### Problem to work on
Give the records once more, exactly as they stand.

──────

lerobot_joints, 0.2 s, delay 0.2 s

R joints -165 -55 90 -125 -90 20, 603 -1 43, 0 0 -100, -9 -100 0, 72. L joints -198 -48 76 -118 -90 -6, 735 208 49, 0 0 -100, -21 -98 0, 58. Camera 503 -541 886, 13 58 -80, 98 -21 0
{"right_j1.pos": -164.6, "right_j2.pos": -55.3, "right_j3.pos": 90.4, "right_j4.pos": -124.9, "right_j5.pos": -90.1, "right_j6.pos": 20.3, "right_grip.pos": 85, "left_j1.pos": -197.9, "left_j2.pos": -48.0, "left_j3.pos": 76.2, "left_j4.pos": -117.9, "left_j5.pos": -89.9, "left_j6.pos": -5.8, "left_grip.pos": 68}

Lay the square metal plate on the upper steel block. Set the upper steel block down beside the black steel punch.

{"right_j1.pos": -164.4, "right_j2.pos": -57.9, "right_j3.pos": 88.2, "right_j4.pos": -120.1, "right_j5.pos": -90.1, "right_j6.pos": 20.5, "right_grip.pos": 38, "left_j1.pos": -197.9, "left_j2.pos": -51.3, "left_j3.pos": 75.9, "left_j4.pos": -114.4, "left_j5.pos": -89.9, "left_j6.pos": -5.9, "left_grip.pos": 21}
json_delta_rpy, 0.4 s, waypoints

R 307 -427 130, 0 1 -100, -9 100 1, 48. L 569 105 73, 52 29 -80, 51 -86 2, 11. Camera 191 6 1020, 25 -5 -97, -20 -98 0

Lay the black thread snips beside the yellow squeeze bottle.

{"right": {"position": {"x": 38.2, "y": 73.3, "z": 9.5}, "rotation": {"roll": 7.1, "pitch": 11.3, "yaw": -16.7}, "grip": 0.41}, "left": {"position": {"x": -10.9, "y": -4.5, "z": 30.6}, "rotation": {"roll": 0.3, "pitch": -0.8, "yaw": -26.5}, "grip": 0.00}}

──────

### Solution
lerobot_joints, 0.2 s, delay 0.2 s

R joints -165 -55 90 -125 -90 20, 603 -1 43, 0 0 -100, -9 -100 0, 72. L joints -198 -48 76 -118 -90 -6, 735 208 49, 0 0 -100, -21 -98 0, 58. Camera 503 -541 886, 13 58 -80, 98 -21 0
{"right_j1.pos": -164.6, "right_j2.pos": -55.3, "right_j3.pos": 90.4, "right_j4.pos": -124.9, "right_j5.pos": -90.1, "right_j6.pos": 20.3, "right_grip.pos": 85, "left_j1.pos": -197.9, "left_j2.pos": -48.0, "left_j3.pos": 76.2, "left_j4.pos": -117.9, "left_j5.pos": -89.9, "left_j6.pos": -5.8, "left_grip.pos": 68}

Lay the square metal plate on the upper steel block. Set the upper steel block down beside the black steel punch.

{"right_j1.pos": -164.4, "right_j2.pos": -57.9, "right_j3.pos": 88.2, "right_j4.pos": -120.1, "right_j5.pos": -90.1, "right_j6.pos": 20.5, "right_grip.pos": 38, "left_j1.pos": -197.9, "left_j2.pos": -51.3, "left_j3.pos": 75.9, "left_j4.pos": -114.4, "left_j5.pos": -89.9, "left_j6.pos": -5.9, "left_grip.pos": 21}
json_delta_rpy, 0.4 s, waypoints

R 307 -427 130, 0 1 -100, -9 100 1, 48. L 569 105 73, 52 29 -80, 51 -86 2, 11. Camera 191 6 1020, 25 -5 -97, -20 -98 0

Lay the black thread snips beside the yellow squeeze bottle.

{"right": {"position": {"x": 38.2, "y": 73.3, "z": 9.5}, "rotation": {"roll": 7.1, "pitch": 11.3, "yaw": -16.7}, "grip": 0.41}, "left": {"position": {"x": -10.9, "y": -4.5, "z": 30.6}, "rotation": {"roll": 0.3, "pitch": -0.8, "yaw": -26.5}, "grip": 0.00}}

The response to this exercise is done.